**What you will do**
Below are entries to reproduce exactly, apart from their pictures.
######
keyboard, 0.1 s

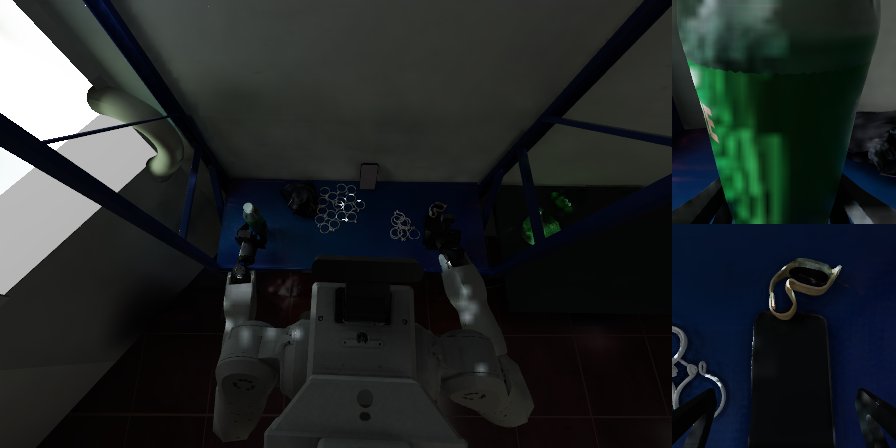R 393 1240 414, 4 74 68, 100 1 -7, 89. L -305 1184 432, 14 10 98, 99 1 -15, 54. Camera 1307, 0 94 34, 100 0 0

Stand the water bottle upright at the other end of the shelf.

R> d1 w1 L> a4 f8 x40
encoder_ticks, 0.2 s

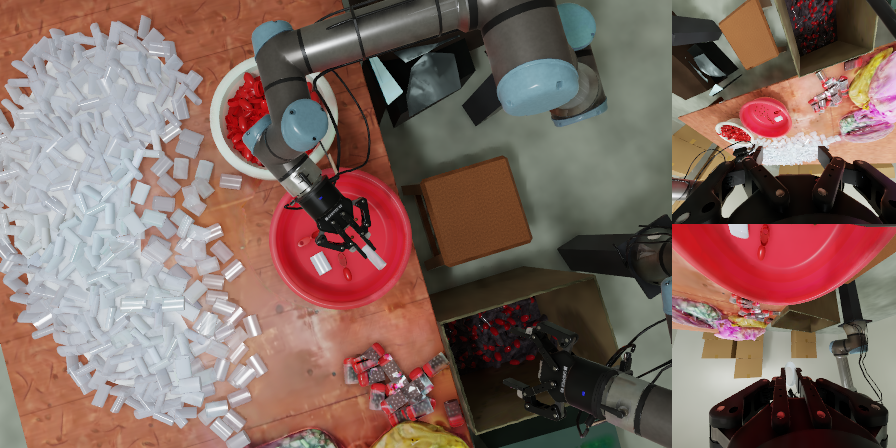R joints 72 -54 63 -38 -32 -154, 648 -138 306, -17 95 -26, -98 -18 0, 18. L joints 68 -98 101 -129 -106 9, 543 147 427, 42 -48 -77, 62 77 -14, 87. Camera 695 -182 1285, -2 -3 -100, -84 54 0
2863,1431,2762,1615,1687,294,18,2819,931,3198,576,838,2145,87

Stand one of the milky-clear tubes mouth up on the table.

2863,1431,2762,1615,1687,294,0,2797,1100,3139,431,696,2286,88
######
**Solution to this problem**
keyboard, 0.1 s

R 393 1240 414, 4 74 68, 100 1 -7, 89. L -305 1184 432, 14 10 98, 99 1 -15, 54. Camera 1307, 0 94 34, 100 0 0

Stand the water bottle upright at the other end of the shelf.

R> d1 w1 L> a4 f8 x40
encoder_ticks, 0.2 s

R joints 72 -54 63 -38 -32 -154, 648 -138 306, -17 95 -26, -98 -18 0, 18. L joints 68 -98 101 -129 -106 9, 543 147 427, 42 -48 -77, 62 77 -14, 87. Camera 695 -182 1285, -2 -3 -100, -84 54 0
2863,1431,2762,1615,1687,294,18,2819,931,3198,576,838,2145,87

Stand one of the milky-clear tubes mouth up on the table.

2863,1431,2762,1615,1687,294,0,2797,1100,3139,431,696,2286,88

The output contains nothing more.